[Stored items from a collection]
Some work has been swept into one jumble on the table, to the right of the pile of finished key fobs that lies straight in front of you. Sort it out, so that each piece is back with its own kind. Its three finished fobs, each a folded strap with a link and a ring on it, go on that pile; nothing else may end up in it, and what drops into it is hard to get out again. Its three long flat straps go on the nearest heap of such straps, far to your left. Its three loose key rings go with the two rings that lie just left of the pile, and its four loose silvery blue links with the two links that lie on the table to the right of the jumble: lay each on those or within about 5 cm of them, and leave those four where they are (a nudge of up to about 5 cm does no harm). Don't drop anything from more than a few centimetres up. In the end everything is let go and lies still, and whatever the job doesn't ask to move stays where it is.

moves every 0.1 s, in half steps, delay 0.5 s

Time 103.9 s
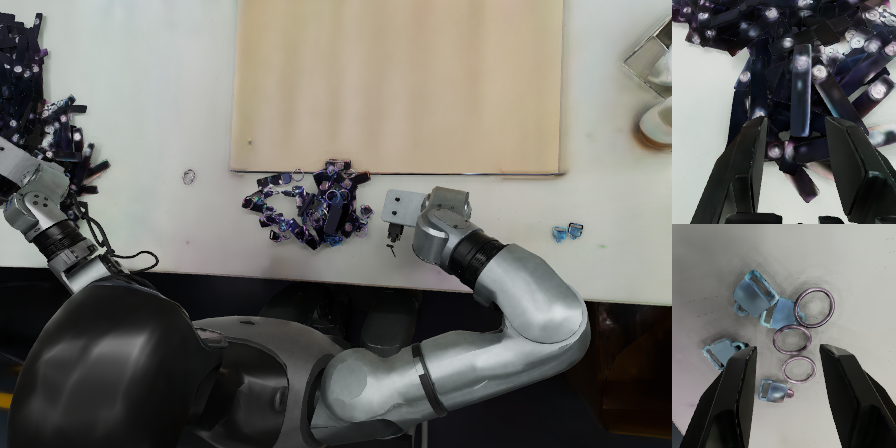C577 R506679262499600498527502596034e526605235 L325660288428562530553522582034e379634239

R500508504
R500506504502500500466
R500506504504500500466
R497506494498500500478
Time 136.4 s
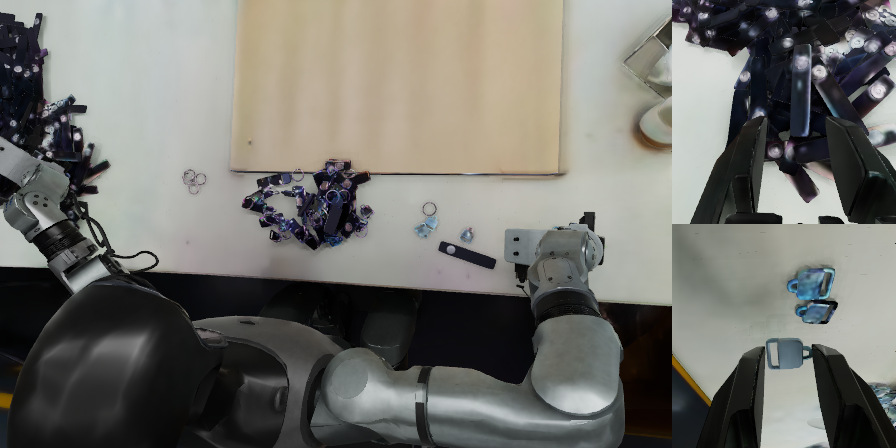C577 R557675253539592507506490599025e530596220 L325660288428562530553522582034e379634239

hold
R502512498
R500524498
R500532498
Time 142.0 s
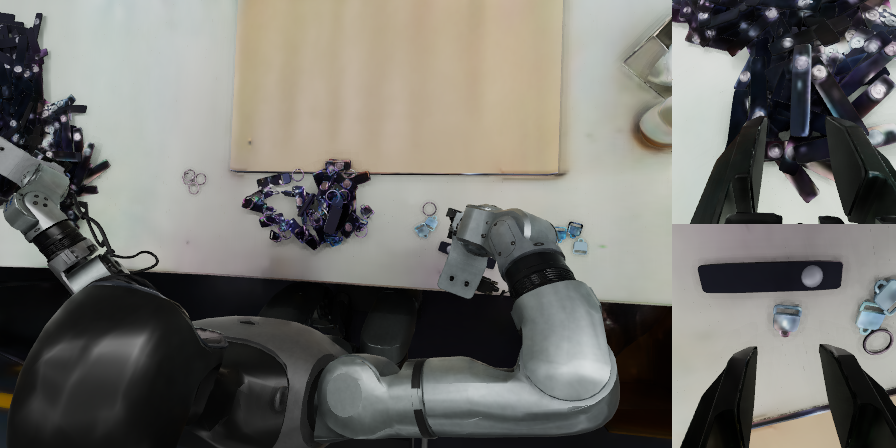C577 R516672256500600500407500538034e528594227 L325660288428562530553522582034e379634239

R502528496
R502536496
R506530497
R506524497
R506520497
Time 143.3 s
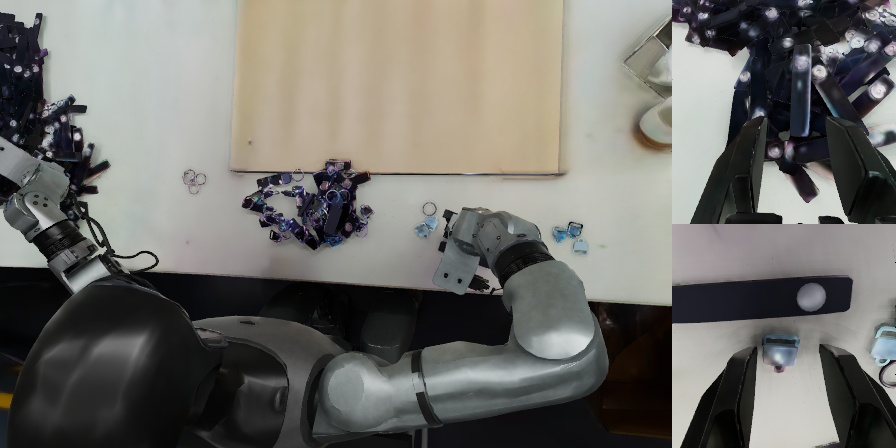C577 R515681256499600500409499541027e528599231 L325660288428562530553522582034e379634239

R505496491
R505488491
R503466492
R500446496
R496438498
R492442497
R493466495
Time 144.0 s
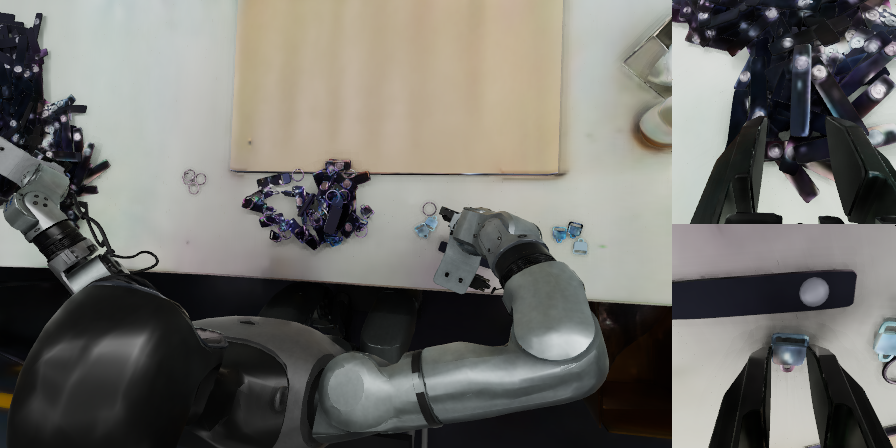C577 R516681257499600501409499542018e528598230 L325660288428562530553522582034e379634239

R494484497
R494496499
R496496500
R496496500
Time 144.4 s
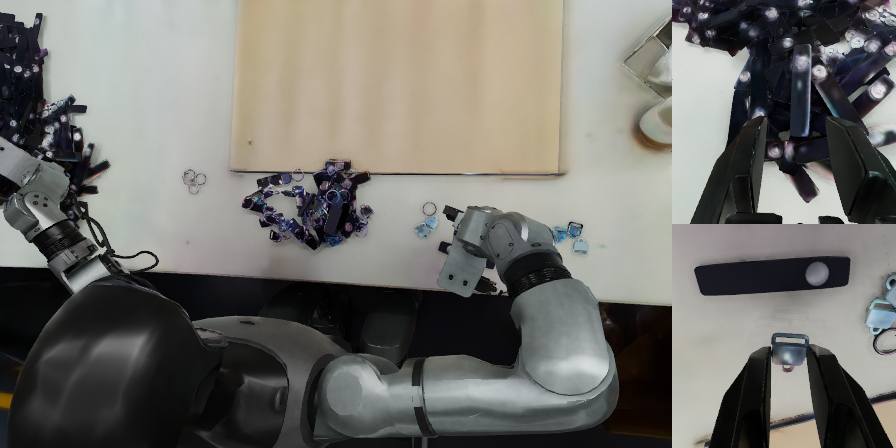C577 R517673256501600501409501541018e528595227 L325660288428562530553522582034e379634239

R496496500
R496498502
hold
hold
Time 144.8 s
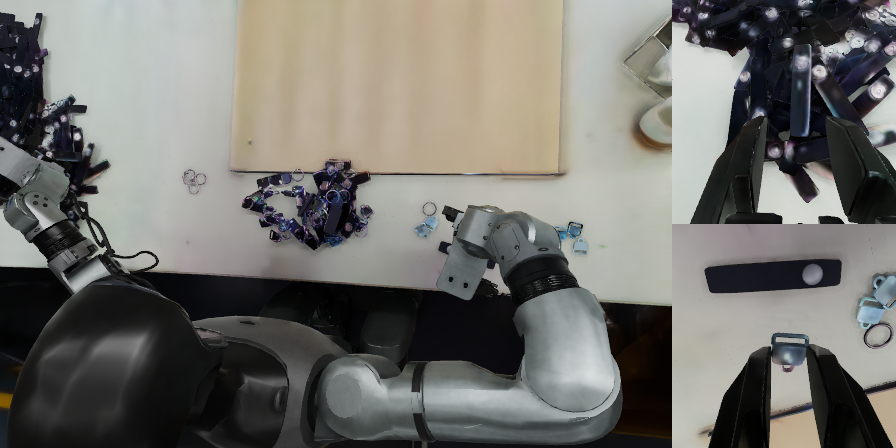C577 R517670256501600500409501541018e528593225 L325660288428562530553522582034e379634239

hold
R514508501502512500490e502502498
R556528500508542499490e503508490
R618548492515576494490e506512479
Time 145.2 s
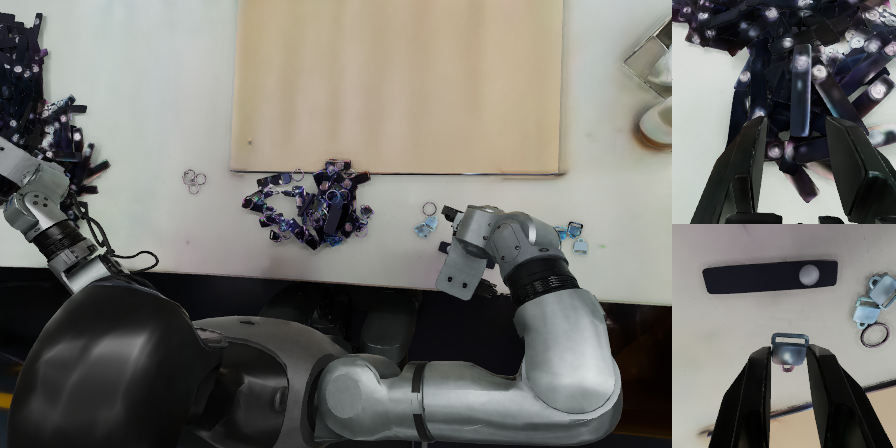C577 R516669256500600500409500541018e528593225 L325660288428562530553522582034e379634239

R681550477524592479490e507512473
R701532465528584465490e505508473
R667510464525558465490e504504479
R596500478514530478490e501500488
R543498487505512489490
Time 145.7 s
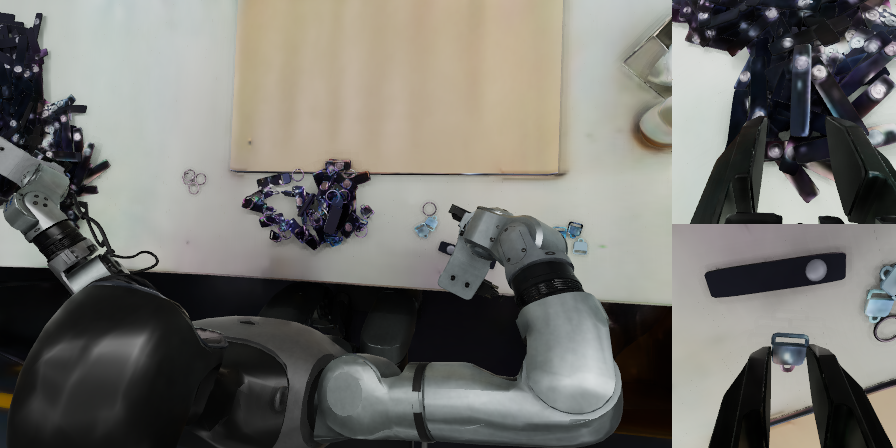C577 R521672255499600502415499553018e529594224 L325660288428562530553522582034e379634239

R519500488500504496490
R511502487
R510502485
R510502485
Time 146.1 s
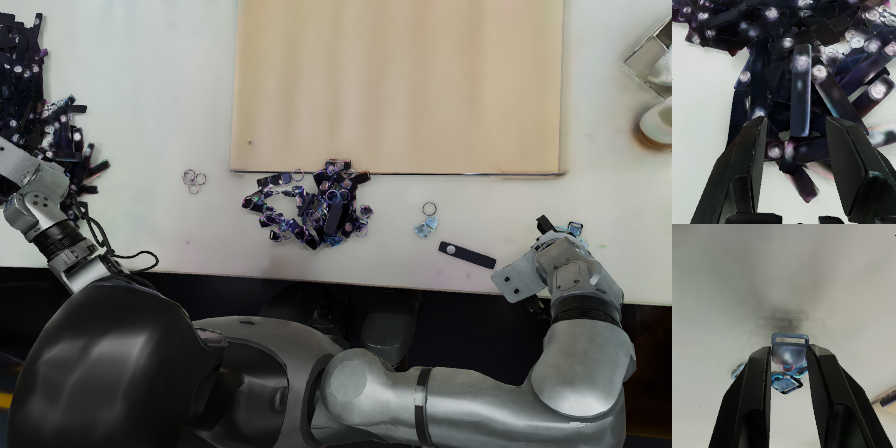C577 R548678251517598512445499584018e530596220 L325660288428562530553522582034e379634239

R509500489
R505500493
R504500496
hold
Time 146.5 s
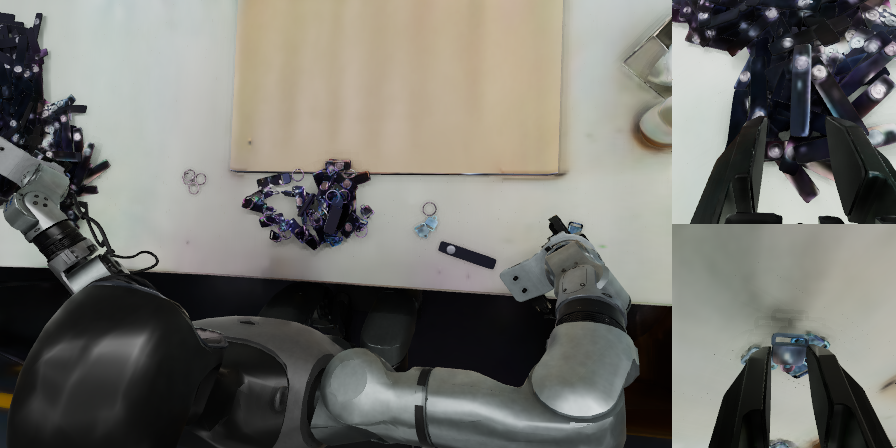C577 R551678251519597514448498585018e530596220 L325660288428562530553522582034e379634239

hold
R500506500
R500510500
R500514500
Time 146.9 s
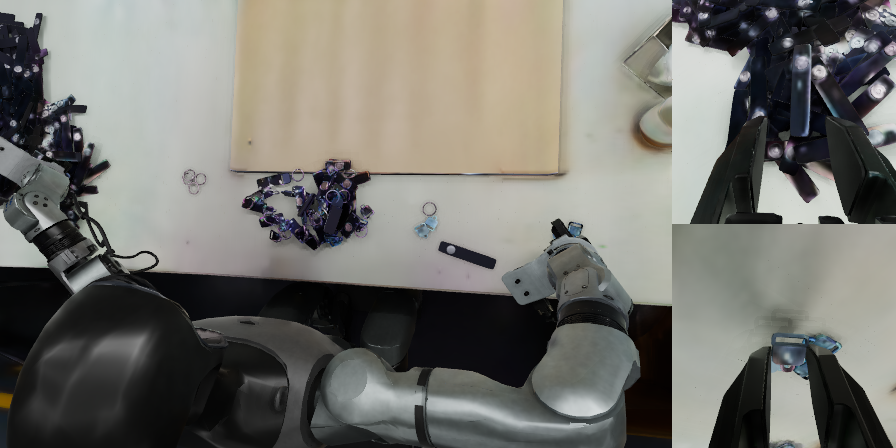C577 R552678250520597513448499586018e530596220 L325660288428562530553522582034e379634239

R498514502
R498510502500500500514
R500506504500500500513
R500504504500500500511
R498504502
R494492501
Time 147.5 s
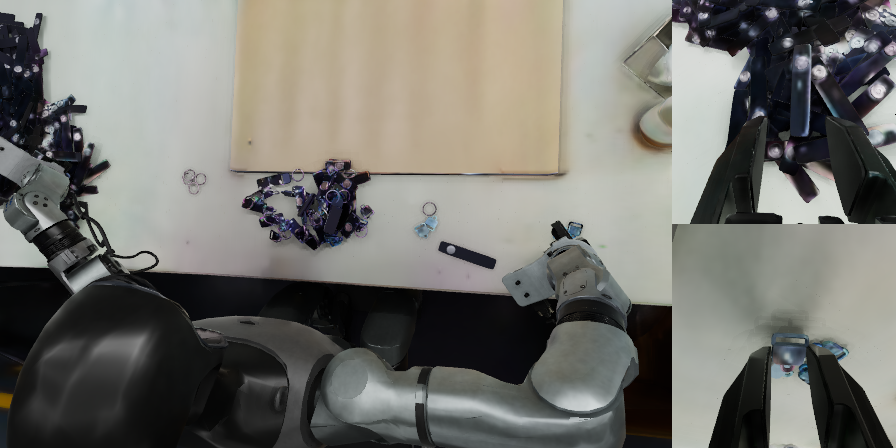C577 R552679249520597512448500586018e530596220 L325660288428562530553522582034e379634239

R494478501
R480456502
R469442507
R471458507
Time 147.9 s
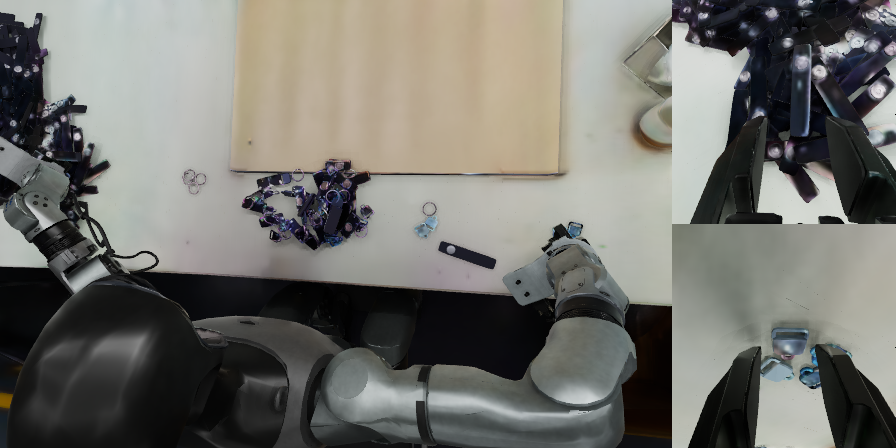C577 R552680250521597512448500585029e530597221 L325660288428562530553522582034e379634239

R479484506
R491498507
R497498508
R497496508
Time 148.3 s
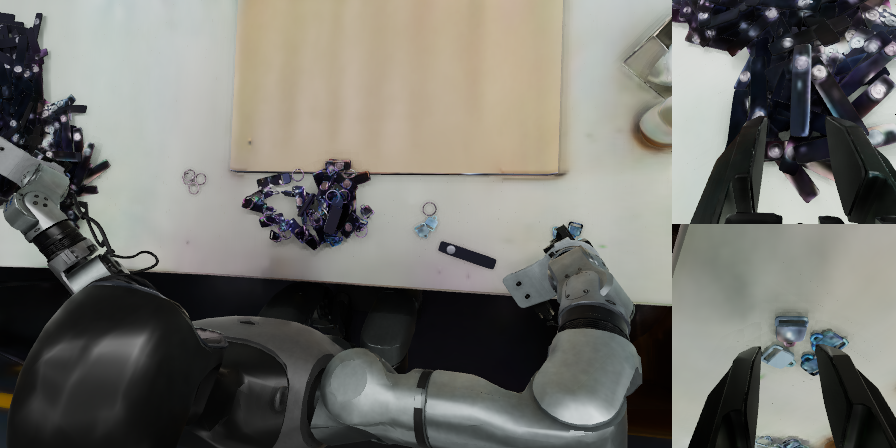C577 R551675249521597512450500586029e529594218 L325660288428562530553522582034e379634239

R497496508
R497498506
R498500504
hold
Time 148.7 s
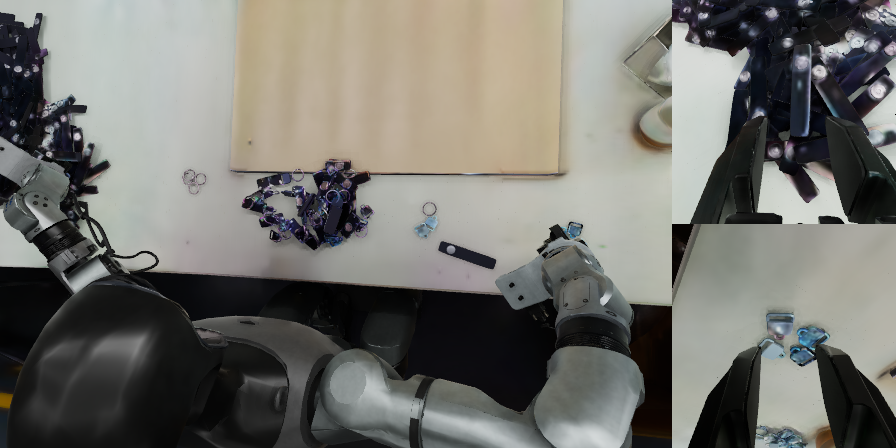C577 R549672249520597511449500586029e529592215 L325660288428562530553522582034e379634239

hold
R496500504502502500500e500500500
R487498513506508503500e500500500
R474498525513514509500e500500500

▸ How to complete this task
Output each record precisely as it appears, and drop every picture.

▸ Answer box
Some work has been swept into one jumble on the table, to the right of the pile of finished key fobs that lies straight in front of you. Sort it out, so that each piece is back with its own kind. Its three finished fobs, each a folded strap with a link and a ring on it, go on that pile; nothing else may end up in it, and what drops into it is hard to get out again. Its three long flat straps go on the nearest heap of such straps, far to your left. Its three loose key rings go with the two rings that lie just left of the pile, and its four loose silvery blue links with the two links that lie on the table to the right of the jumble: lay each on those or within about 5 cm of them, and leave those four where they are (a nudge of up to about 5 cm does no harm). Don't drop anything from more than a few centimetres up. In the end everything is let go and lies still, and whatever the job doesn't ask to move stays where it is.

moves every 0.1 s, in half steps, delay 0.5 s

Time 103.9 s
C577 R506679262499600498527502596034e526605235 L325660288428562530553522582034e379634239

R500508504
R500506504502500500466
R500506504504500500466
R497506494498500500478
Time 136.4 s
C577 R557675253539592507506490599025e530596220 L325660288428562530553522582034e379634239

hold
R502512498
R500524498
R500532498
Time 142.0 s
C577 R516672256500600500407500538034e528594227 L325660288428562530553522582034e379634239

R502528496
R502536496
R506530497
R506524497
R506520497
Time 143.3 s
C577 R515681256499600500409499541027e528599231 L325660288428562530553522582034e379634239

R505496491
R505488491
R503466492
R500446496
R496438498
R492442497
R493466495
Time 144.0 s
C577 R516681257499600501409499542018e528598230 L325660288428562530553522582034e379634239

R494484497
R494496499
R496496500
R496496500
Time 144.4 s
C577 R517673256501600501409501541018e528595227 L325660288428562530553522582034e379634239

R496496500
R496498502
hold
hold
Time 144.8 s
C577 R517670256501600500409501541018e528593225 L325660288428562530553522582034e379634239

hold
R514508501502512500490e502502498
R556528500508542499490e503508490
R618548492515576494490e506512479
Time 145.2 s
C577 R516669256500600500409500541018e528593225 L325660288428562530553522582034e379634239

R681550477524592479490e507512473
R701532465528584465490e505508473
R667510464525558465490e504504479
R596500478514530478490e501500488
R543498487505512489490
Time 145.7 s
C577 R521672255499600502415499553018e529594224 L325660288428562530553522582034e379634239

R519500488500504496490
R511502487
R510502485
R510502485
Time 146.1 s
C577 R548678251517598512445499584018e530596220 L325660288428562530553522582034e379634239

R509500489
R505500493
R504500496
hold
Time 146.5 s
C577 R551678251519597514448498585018e530596220 L325660288428562530553522582034e379634239

hold
R500506500
R500510500
R500514500
Time 146.9 s
C577 R552678250520597513448499586018e530596220 L325660288428562530553522582034e379634239

R498514502
R498510502500500500514
R500506504500500500513
R500504504500500500511
R498504502
R494492501
Time 147.5 s
C577 R552679249520597512448500586018e530596220 L325660288428562530553522582034e379634239

R494478501
R480456502
R469442507
R471458507
Time 147.9 s
C577 R552680250521597512448500585029e530597221 L325660288428562530553522582034e379634239

R479484506
R491498507
R497498508
R497496508
Time 148.3 s
C577 R551675249521597512450500586029e529594218 L325660288428562530553522582034e379634239

R497496508
R497498506
R498500504
hold
Time 148.7 s
C577 R549672249520597511449500586029e529592215 L325660288428562530553522582034e379634239

hold
R496500504502502500500e500500500
R487498513506508503500e500500500
R474498525513514509500e500500500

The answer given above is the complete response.